FISC ASSURANCES ON SPYING LEAVE TOO MANY QUESTIONS UNANSWERED

Last week, FBI Director Christopher Wray faced questions from the House Judiciary Committee about how his department is implementing one of the government’s most powerful surveillance tools. Despite repeated bipartisan requests, Director Wray refused to tell the Members of the Committee how many Americans have been impacted by Section 702, enacted as part of the FISA Amendments Act. This isn’t the first time the FBI has refused to answer to Congress.

EFF has long held that Section 702 is being used to violate the privacy guaranteed by the Fourth Amendment. Section 702 authorizes the acquisition of foreign intelligence information; however, because many Americans communicate with foreign persons outside the United States every day, our communications are also being captured and read without a warrant.

The FBI has also refused to estimate how often it warrantlessly queries databases containing incidentally collected communications using Americans’ identifiers as search terms, a practice known as “backdoor search.” Rep. Poe pressed Director Wray on backdoor searches as well, giving him an ultimatum: “I hope you can provide us that information before we reauthorize FISA, otherwise I'm going to vote against FISA.”

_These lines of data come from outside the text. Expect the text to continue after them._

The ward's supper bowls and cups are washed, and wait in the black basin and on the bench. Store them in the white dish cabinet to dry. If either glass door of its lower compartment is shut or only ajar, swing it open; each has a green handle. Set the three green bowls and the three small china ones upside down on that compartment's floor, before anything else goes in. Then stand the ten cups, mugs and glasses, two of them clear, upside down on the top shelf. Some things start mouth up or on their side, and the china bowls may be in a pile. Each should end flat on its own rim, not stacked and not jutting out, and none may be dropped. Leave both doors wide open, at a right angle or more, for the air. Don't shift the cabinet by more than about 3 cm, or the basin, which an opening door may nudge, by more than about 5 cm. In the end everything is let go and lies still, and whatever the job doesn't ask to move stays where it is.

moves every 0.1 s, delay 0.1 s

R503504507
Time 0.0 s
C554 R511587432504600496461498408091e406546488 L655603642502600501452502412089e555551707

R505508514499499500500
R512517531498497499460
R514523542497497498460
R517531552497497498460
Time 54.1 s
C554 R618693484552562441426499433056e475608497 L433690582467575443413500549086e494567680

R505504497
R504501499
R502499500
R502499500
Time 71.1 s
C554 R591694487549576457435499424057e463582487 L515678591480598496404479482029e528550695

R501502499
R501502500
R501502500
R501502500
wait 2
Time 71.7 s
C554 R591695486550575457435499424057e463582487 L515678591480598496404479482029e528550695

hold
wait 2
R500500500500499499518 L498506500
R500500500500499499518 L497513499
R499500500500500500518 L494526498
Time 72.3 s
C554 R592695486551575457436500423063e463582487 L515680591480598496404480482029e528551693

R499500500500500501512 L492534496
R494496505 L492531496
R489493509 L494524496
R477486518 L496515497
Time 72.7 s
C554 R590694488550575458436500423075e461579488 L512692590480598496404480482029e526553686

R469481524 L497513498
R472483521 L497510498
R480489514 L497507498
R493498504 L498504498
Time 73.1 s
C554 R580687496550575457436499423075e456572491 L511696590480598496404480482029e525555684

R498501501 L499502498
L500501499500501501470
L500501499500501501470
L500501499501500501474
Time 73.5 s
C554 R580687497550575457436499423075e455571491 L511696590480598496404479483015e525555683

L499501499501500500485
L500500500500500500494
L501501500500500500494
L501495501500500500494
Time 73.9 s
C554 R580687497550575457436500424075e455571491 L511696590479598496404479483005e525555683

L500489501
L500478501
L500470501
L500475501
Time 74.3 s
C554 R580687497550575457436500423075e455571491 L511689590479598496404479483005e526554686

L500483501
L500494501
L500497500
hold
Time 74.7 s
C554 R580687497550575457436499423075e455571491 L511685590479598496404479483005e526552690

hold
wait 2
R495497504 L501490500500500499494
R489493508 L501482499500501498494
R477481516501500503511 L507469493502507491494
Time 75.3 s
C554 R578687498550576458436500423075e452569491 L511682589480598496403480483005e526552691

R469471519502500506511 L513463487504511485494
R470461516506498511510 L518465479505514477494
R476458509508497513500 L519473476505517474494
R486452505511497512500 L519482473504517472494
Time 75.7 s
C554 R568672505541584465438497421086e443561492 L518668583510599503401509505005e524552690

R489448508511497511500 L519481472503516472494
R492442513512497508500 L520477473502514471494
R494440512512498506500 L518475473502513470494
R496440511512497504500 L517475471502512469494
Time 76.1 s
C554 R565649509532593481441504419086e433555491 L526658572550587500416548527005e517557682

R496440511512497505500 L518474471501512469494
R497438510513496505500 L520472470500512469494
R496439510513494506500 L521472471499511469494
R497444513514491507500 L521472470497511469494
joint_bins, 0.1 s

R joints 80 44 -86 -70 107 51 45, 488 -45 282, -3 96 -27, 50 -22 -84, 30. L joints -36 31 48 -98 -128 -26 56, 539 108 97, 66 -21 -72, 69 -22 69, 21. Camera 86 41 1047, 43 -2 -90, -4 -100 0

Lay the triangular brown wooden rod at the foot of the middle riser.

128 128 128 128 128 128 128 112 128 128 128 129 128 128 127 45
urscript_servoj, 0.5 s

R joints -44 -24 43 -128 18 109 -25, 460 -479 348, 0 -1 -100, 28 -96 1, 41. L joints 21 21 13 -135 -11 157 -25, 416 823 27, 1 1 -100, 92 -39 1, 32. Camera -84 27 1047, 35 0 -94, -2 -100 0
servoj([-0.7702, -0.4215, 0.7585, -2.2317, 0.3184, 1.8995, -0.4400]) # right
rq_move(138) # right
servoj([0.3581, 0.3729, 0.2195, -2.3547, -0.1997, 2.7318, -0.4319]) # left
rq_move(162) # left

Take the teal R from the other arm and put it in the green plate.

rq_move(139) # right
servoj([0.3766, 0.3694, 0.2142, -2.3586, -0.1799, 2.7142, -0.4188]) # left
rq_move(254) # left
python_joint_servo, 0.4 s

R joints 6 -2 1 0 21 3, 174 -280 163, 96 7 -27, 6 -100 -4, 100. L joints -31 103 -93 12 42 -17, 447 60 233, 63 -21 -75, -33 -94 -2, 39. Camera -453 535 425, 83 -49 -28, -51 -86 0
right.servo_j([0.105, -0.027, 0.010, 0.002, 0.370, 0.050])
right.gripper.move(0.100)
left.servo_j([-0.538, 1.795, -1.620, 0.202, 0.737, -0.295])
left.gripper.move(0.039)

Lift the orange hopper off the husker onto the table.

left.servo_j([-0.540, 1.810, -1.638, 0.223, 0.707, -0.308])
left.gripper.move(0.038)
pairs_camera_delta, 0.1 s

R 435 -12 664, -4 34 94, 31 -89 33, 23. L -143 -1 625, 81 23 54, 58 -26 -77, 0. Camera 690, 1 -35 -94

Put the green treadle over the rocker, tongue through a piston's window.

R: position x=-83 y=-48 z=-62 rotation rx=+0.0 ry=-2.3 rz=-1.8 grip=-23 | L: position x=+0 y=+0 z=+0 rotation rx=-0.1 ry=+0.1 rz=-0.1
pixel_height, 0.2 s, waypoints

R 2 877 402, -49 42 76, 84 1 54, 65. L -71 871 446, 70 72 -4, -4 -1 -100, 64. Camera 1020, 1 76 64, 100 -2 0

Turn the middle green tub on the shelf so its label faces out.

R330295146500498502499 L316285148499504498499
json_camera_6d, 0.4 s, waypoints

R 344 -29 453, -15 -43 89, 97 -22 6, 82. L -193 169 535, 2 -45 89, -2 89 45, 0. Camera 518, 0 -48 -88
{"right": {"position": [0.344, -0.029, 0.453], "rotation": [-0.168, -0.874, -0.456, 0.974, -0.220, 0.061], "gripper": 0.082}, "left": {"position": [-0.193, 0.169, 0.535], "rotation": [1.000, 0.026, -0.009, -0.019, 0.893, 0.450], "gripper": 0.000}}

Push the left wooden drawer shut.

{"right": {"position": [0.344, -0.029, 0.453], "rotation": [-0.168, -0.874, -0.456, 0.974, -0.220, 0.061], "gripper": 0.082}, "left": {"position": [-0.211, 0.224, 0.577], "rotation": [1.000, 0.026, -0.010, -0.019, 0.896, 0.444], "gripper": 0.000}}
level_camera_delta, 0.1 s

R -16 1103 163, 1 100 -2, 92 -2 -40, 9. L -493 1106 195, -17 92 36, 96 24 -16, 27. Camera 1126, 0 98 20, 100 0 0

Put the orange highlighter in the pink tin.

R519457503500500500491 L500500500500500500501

But Wray still didn’t answer these questions. Instead, he claimed that “every court” to have heard arguments against how the government uses Section 702 has found “no abuse” and concluded that it’s being done “consistent with the Fourth Amendment.”

Director Wray is wrong. In 2016, the Ninth Circuit Court of Appeals upheld the use of Section 702 in United States v. Mohamud, but the court specifically said that its decision did not “involve the retention and querying of incidentally collected communications,” i.e. backdoor searches. And when the Foreign Intelligence Surveillance Court of Review (FISCR) upheld warrantless acquisition of foreigners’ communications under an earlier law, it did so because it believed the government would “not maintain a database of incidentally collected information from non-targeted United States persons” that it could search without a warrant.

Webmaster's Commentary: 

When the head of the FBI lies to Congress about the 2016 Ninth Circuit Court of Appeals decision on the United States v. Mohamud case regarding backdoor searches, you have to know something stinks to high heaven here.